Workshop three of five. You’ve done a bar chart and a multi-series line by clicking points. Here’s where clicking stops scaling — 250 points across three clusters — and the color-based auto-extraction that handles it in 90 seconds.

The practice chart

Gene Expression Clusters — 250 points in 3 color-coded clusters

Open this chart in DataFromChart →

Three distinct clusters: red top-left (~80 points), blue center-bottom (~90), green right (~80). Both axes 0-100, no log, distinct colors with light alpha blending.

Target: all 250 points, separated by cluster.

Why clicking won’t work here

Manual clicking takes 2-3 seconds per point. 250 × 2.5s = 10 minutes, and you’ll lose track of which dots you’ve already hit.

It’s also where AI extraction reliably fails. ChatGPT and Claude refuse on dense scatters and return only a handful of “representative” points; Gemini covers a fraction.

Color-based auto-extraction bridges the gap: sub-1% accuracy, full coverage, 90 seconds.

How color-based extraction works

Pick a color. The tool scans every pixel, snaps a point at every pixel cluster matching within a tolerance you set, and returns a series. Repeat per cluster.

Near-deterministic — no model in the loop. The only variable is tolerance, with a slider and visual preview.

Step 1: classify and calibrate first (PREPARE → AXES)

Open the chart and click Next to PREPARE — pick the chart type (scatter), both axes numeric/linear. Then Next to AXES: both axes are 0-100, so drag the y-calibration lines to the 0 and 100 gridlines, enter the values, and repeat for x. Two pairs of clicks. Calibrate before you plot — the points you extract next inherit these axes.

Step 2: set the first series to Automated and pick its color

Click Next to POINTS. Each series has an Automated / Manual tablist — set the first series to Automated. (There’s no global “Color extract” switch; the mode lives per series.)

Click one of the red dots. The tool reads the pixel color and selects every pixel within tolerance; a preview overlay shows which matched. The default scatter algorithm is blob (connected-component detection) — leave it as is.

Bleeds into other clusters or the background? Tighten. Misses obvious red dots? Loosen.

The three clusters are well-separated in color space, so the default usually works. Adjust until red covers the red cluster cleanly with no bleed.

Step 3: extract and name

Run the extraction. The matched pixels become real points — roughly ~80 in the top-left. (Don’t expect an exact count: blob merges heavily overlapping dots into one point, so a dense cluster can come back a little short of its true N.)

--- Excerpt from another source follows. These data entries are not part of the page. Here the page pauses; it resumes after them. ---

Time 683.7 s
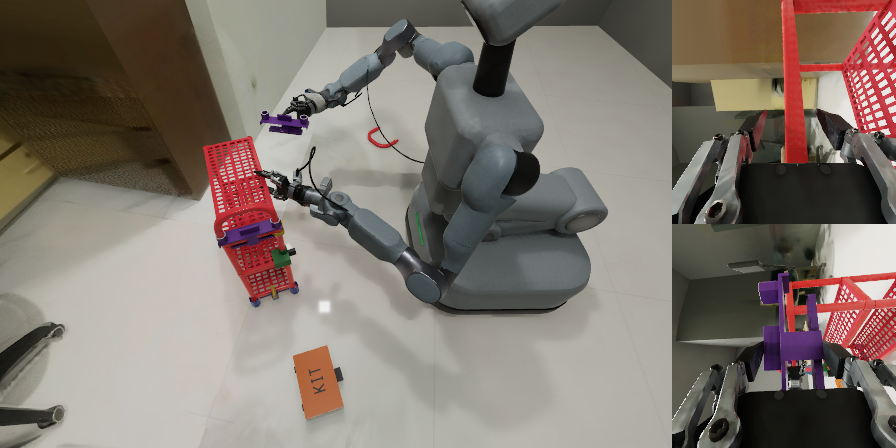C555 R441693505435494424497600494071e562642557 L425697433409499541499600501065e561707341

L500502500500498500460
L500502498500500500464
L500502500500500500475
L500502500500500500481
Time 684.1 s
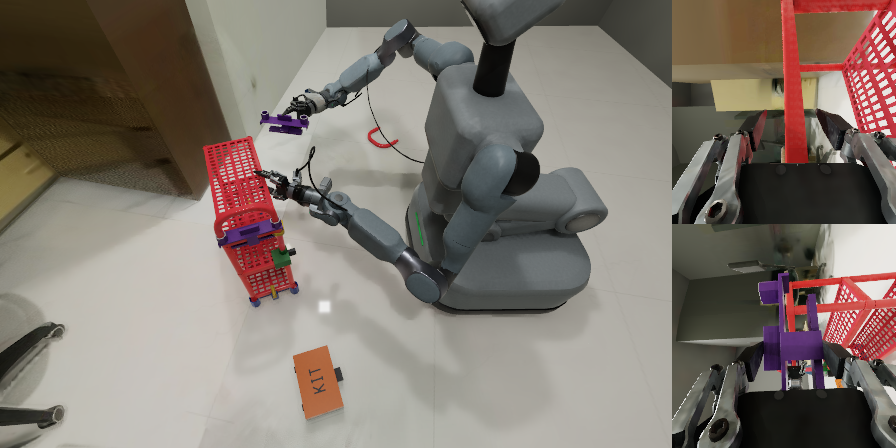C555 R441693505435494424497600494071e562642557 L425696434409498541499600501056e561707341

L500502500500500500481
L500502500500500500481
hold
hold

Name this series “Cluster 1 - red” so the export keeps it separated.

Step 4: repeat for the other two clusters

Add a series for blue and one for green, each in Automated mode. Three rounds of color-pick → preview → extract → name, 20-30 seconds each. End: three named series, ~250 points.

Step 5: export

XLSX or CSV with cluster names preserved. Long format with cluster as a column:

cluster,x,y
red,11.27,70.94
red,12.61,62.60
...
blue,42.13,30.45
...
green,72.51,55.67

Answer key

Each cluster came from a 2D normal distribution with known parameters:

Cluster	Mean (x, y)	Std dev (x, y)	N points
Red	(25, 70)	(6, 6)	80
Blue	(55, 35)	(8, 6)	90
Green	(80, 60)	(5, 8)	80

Compute the mean (x, y) of each extracted cluster and compare. Centers should match within ±1 unit on each axis; standard deviations within ±1.

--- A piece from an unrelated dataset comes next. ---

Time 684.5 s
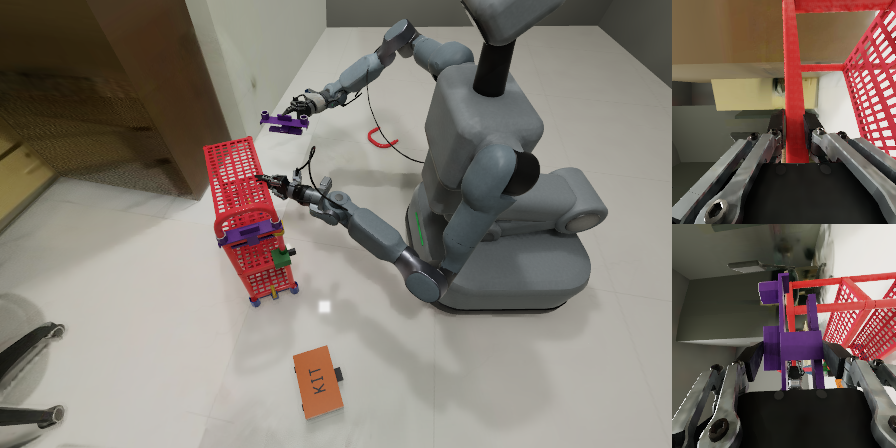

If your cluster centers are off by more than 2 units, tolerance was too loose and you grabbed pixels from neighbors. Re-run with tighter tolerance.

Common mistakes

Tolerance too loose, picking up background. Gridlines and off-white background add thousands of phantom points along gridlines. A regular grid pattern in the preview means tighten.
Bleeding into adjacent clusters. Alpha blending shades color edges. Red tolerance should not pick up blue, even partially. Check the preview before you run the extraction.
Forgetting to re-pick color per series. Each series needs its own color pick in Automated mode. Reusing the last color across series gives you the same cluster more than once.
Expecting an exact point count. Blob detection merges heavily overlapping dots, so a dense cluster can return slightly fewer points than its true N. Judge accuracy by the cluster center and spread, not the raw count.

How this compares to AI

We sent this exact chart to the major vision LLMs in our testing:

ChatGPT (GPT-4o): refused, recommended a specialized tool.
Claude Sonnet 4.6: refused (“too many points for reliable extraction”).
Gemini: a fraction of the points, sparsely sampled. Centers roughly right; std devs wildly off from sparse sampling.

The calibrated workflow gives all 250 points with high accuracy in 90 seconds. Different category of result.

Dense scatter is where the comparison stops being “AI is faster but less accurate” and becomes “AI doesn’t do this.” For gene expression, particle physics, financial tick data, or weather time series — color-based auto-extraction is the workflow.